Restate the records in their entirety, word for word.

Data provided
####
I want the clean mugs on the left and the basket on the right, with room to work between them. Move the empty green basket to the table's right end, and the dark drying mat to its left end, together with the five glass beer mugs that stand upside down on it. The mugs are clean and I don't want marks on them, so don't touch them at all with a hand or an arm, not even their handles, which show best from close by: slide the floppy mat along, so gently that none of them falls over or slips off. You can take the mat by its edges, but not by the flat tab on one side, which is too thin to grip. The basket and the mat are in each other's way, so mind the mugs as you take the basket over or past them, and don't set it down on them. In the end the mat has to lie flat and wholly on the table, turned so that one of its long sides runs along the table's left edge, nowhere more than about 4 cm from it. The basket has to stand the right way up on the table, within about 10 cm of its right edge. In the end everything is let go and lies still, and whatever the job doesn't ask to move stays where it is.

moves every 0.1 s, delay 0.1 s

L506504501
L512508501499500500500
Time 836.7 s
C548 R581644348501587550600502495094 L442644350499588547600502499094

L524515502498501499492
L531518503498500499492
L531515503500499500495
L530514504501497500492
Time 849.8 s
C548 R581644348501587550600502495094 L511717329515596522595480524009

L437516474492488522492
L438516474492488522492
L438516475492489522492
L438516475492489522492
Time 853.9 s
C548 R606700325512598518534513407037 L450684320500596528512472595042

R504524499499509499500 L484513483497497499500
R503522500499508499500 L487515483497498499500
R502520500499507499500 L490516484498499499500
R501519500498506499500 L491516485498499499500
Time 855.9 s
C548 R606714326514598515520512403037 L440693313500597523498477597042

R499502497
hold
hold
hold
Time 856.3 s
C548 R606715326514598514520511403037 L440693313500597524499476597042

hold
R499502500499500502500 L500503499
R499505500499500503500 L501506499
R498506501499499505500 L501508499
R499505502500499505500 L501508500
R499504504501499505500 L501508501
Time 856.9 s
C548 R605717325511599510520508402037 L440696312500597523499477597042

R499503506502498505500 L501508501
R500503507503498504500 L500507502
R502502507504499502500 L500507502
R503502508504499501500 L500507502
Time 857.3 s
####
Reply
I want the clean mugs on the left and the basket on the right, with room to work between them. Move the empty green basket to the table's right end, and the dark drying mat to its left end, together with the five glass beer mugs that stand upside down on it. The mugs are clean and I don't want marks on them, so don't touch them at all with a hand or an arm, not even their handles, which show best from close by: slide the floppy mat along, so gently that none of them falls over or slips off. You can take the mat by its edges, but not by the flat tab on one side, which is too thin to grip. The basket and the mat are in each other's way, so mind the mugs as you take the basket over or past them, and don't set it down on them. In the end the mat has to lie flat and wholly on the table, turned so that one of its long sides runs along the table's left edge, nowhere more than about 4 cm from it. The basket has to stand the right way up on the table, within about 10 cm of its right edge. In the end everything is let go and lies still, and whatever the job doesn't ask to move stays where it is.

moves every 0.1 s, delay 0.1 s

L506504501
L512508501499500500500
Time 836.7 s
C548 R581644348501587550600502495094 L442644350499588547600502499094

L524515502498501499492
L531518503498500499492
L531515503500499500495
L530514504501497500492
Time 849.8 s
C548 R581644348501587550600502495094 L511717329515596522595480524009

L437516474492488522492
L438516474492488522492
L438516475492489522492
L438516475492489522492
Time 853.9 s
C548 R606700325512598518534513407037 L450684320500596528512472595042

R504524499499509499500 L484513483497497499500
R503522500499508499500 L487515483497498499500
R502520500499507499500 L490516484498499499500
R501519500498506499500 L491516485498499499500
Time 855.9 s
C548 R606714326514598515520512403037 L440693313500597523498477597042

R499502497
hold
hold
hold
Time 856.3 s
C548 R606715326514598514520511403037 L440693313500597524499476597042

hold
R499502500499500502500 L500503499
R499505500499500503500 L501506499
R498506501499499505500 L501508499
R499505502500499505500 L501508500
R499504504501499505500 L501508501
Time 856.9 s
C548 R605717325511599510520508402037 L440696312500597523499477597042

R499503506502498505500 L501508501
R500503507503498504500 L500507502
R502502507504499502500 L500507502
R503502508504499501500 L500507502
Time 857.3 s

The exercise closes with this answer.